The real estate think tank Urban Land Institute is expecting San Francisco to be the nation’s premier real estate market in 2014 for the second year in a row, according to Paragon.
When it gets down to the residential housing numbers, the report says 86 percent of apartment buildings — at least those listed in MLS, or the Multiple Listing Service used by real estate agents — were sold in the last part of 2013 without any price reductions. The average sale price for such properties was a cool $3 million.
This, evidently, is a sign that apartments in The City are in demand as investment properties.
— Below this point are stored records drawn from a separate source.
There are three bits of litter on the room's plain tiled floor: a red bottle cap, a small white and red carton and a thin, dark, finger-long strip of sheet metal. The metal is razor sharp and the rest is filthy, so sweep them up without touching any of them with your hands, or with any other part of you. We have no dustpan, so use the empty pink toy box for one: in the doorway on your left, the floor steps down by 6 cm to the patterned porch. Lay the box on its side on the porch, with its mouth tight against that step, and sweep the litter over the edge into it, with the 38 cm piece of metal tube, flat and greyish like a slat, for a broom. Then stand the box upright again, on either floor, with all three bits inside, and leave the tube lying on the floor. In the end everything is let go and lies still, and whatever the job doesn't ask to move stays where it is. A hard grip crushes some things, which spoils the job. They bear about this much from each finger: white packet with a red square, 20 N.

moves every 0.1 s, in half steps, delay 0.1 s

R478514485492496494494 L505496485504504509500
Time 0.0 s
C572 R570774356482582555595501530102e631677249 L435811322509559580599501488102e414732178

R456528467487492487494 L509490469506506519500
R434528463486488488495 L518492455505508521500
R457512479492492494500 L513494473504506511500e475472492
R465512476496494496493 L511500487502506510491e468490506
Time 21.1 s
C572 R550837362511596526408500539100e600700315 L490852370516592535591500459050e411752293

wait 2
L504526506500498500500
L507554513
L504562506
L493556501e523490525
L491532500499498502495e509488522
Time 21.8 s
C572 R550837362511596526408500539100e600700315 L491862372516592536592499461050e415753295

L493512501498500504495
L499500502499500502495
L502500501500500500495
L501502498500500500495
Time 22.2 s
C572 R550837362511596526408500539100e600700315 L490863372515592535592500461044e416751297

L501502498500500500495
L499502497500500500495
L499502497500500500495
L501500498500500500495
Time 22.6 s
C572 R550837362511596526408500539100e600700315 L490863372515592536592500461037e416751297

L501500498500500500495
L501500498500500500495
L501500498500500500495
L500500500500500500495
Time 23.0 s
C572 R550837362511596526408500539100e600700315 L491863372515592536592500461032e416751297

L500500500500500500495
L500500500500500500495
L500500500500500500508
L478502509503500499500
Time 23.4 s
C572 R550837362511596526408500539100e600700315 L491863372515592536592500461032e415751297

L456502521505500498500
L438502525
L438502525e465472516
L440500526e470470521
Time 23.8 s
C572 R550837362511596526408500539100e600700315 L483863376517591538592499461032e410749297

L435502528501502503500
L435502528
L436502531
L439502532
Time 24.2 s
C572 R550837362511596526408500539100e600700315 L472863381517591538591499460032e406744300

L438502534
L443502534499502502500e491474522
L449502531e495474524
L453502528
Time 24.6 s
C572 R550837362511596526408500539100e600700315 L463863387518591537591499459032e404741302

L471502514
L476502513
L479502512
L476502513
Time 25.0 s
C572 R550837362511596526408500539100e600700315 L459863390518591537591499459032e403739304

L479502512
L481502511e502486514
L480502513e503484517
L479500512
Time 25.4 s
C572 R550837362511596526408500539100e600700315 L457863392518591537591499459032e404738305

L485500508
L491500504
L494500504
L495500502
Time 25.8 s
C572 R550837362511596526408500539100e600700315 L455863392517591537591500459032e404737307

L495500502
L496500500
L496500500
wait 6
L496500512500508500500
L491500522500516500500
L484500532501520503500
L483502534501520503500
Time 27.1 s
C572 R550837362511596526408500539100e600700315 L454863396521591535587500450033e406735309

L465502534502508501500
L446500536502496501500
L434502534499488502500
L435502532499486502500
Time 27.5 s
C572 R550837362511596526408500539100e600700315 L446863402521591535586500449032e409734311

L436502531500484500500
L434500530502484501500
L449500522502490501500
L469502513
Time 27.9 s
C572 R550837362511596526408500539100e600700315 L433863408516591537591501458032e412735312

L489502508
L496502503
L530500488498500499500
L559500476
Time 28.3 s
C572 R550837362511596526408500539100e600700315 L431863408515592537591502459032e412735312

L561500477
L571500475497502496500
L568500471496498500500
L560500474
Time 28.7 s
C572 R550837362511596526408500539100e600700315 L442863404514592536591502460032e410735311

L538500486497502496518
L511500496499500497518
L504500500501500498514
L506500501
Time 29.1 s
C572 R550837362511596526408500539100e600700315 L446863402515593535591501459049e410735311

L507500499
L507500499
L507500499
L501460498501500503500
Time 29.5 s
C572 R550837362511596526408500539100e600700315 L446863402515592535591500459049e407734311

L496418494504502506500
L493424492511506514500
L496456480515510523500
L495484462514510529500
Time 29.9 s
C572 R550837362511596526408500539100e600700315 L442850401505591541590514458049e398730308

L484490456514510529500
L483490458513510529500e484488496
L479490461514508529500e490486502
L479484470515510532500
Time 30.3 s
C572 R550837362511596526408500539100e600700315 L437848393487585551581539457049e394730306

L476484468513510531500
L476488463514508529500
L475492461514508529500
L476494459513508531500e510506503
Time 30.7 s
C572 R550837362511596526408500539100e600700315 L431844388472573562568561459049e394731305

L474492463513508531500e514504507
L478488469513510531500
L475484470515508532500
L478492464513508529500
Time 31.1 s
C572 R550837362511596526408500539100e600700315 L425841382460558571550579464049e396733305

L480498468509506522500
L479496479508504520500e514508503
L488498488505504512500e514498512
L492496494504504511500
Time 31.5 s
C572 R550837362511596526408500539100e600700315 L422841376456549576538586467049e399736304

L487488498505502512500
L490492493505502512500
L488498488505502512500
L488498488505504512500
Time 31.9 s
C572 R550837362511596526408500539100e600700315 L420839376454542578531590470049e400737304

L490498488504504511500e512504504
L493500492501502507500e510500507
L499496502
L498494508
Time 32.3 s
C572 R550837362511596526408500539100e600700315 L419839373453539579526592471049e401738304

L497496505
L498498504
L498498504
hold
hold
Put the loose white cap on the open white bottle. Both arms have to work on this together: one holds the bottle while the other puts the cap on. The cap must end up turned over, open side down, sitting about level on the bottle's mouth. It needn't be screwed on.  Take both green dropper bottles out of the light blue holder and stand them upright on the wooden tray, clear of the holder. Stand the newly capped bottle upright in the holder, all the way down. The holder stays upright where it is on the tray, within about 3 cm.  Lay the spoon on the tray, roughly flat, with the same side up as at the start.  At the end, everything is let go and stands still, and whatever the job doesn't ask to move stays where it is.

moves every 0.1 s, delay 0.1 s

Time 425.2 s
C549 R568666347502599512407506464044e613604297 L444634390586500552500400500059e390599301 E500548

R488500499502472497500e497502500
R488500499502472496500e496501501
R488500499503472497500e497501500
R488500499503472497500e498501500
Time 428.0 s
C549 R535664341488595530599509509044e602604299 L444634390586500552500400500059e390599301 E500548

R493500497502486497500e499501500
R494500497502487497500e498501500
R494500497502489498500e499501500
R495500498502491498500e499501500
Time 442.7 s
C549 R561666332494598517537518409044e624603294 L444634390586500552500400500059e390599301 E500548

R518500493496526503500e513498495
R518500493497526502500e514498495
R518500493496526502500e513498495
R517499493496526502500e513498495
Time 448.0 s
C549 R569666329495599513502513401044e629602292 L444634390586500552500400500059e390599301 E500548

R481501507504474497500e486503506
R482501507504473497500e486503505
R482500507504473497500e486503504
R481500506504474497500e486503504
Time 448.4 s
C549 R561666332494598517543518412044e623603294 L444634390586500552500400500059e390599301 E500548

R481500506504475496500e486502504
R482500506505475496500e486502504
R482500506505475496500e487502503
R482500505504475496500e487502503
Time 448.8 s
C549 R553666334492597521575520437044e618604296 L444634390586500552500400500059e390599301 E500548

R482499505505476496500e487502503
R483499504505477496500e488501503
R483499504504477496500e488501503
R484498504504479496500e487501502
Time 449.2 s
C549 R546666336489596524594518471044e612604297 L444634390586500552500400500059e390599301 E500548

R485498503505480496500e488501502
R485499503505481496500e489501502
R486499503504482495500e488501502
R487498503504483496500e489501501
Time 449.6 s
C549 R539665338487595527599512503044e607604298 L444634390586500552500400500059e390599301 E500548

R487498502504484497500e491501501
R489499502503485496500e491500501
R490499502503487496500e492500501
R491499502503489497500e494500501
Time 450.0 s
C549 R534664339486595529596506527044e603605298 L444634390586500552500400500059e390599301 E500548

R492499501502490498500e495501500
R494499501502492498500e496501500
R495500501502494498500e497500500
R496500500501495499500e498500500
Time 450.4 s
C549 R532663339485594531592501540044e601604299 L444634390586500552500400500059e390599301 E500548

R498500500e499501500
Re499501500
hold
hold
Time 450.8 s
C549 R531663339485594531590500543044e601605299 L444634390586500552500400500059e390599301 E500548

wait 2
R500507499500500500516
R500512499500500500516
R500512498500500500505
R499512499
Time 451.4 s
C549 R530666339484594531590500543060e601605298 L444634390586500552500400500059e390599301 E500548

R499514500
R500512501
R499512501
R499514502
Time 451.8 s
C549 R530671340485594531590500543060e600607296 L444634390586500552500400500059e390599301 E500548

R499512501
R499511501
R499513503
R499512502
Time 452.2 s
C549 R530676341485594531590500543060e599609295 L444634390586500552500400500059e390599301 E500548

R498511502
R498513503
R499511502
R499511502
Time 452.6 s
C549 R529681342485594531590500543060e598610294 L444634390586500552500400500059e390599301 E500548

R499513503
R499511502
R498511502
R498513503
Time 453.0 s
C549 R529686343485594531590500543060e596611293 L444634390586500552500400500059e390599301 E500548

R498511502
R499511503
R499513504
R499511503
A snapshot of profits, or the return a buyer gets on a purchase, shows that apartment buildings in more expensive neighborhoods such as Pacific Heights and both Russian and Nob hills have lower profits than the Sunset or Richmond districts, where sale prices are lower and rents have more room to rise. That’s no surprise, since investors pay more for properties in nicer areas where rents are already at their peak.
On the contrary, the Inner Mission has higher median return rates when compared to the aforementioned areas. Oakland, by comparison, had the area’s highest such rates at 6.5 percent.
As for those pesky rising rents in apartment buildings, average asking rates varied in San Francisco, according to the report. Russian Hill, the highest at $2,851, was followed closely by South of Market, Pacific Heights and Haight-Ashbury. Downtown San Francisco was, by the report’s measurement, the lowest at $1,730 — only slightly lower than western San Francisco at $2,180.